The figure – part of the €660m recently earmarked for cultural projects from 2017 – will be divided among Initiative Musik, the Live Musik Kommission (LiveKomm), the German Rock Music Association (Deutsche Rockmusik Stiftung), Musicboard Berlin and showcase festivals Reeperbahn, Pop-Kultur, c/o pop and jazzahead!, all of which will see an increase in funding, with export office Initiative Musik’s budget nearly doubled.

LiveKomm chairman Karsten Schölermann says his organisation’s share of the money will go partially towards its programme of modernising, or ‘digitising’, the audio, lighting and production equipment in smaller venues across Germany. He comments: “We can now continue to provide a better and more effective approach for performers of contemporary music.”

“The strengthening of culture is, above all, an investment in the future of our country”

Rüdiger Kruse (pictured), a culture spokesman for the German parliament (Bundestag)’s budget committee, says the decision demonstrates the government’s “high regard for culture in Germany”.

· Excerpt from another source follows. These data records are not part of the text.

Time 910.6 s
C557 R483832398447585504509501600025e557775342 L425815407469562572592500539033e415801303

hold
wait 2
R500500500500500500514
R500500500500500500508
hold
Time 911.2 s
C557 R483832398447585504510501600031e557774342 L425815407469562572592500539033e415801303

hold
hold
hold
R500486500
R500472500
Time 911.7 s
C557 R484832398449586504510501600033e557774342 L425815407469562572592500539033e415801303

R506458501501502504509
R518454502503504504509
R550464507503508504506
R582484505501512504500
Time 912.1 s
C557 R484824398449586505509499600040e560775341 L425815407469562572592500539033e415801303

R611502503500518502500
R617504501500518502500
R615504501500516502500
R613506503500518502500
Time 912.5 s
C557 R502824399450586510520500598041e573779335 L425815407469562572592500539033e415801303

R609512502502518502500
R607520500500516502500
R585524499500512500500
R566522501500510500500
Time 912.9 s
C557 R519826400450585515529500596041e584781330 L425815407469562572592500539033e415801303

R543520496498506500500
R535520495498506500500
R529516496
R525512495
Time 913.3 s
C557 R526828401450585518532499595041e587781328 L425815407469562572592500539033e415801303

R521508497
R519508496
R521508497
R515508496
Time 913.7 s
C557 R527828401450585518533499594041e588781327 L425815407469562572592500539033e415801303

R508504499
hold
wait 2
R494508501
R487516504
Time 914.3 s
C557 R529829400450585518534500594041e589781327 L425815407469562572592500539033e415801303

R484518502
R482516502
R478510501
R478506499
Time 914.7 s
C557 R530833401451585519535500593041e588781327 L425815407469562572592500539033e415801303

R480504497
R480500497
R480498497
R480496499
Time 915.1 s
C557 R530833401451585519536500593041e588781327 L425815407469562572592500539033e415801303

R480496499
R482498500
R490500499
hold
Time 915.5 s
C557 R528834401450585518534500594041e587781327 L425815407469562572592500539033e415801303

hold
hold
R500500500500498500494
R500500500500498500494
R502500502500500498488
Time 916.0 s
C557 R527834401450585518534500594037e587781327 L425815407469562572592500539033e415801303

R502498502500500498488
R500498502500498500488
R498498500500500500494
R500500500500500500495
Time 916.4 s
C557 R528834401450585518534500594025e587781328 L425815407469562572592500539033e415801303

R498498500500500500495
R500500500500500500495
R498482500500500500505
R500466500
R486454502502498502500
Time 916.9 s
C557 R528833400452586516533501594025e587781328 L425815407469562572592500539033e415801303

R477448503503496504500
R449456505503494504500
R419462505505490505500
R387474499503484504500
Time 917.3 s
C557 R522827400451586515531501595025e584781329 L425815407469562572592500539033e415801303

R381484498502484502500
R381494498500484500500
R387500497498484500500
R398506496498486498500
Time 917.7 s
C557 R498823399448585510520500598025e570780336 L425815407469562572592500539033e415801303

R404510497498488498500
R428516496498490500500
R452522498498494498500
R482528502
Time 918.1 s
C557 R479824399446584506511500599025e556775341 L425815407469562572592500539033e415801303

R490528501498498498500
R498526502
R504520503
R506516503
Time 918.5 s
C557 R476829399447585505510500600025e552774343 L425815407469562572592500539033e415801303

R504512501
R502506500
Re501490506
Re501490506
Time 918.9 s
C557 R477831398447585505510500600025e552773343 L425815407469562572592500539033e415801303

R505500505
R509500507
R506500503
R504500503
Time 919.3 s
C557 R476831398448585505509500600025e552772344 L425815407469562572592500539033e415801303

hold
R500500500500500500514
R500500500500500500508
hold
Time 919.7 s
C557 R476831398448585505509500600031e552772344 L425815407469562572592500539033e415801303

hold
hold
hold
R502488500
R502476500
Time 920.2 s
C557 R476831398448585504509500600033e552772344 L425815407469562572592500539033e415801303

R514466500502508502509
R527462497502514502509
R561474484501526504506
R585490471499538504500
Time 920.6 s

“In addition to the preservation of [our] cultural treasures, the strengthening of culture is above all an investment in the future of our country,” he comments. “We can see what happens when cultural education is neglected and art is given too little space in our society. We have to counter this in Germany.”

Holger Maack, of the Deutsche Rockmusik Stiftung, adds he is “delighted that [the association], with federal subsidies, will be able to create new rehearsal studios throughout Germany and counter the ever-increasing lack of practice space.”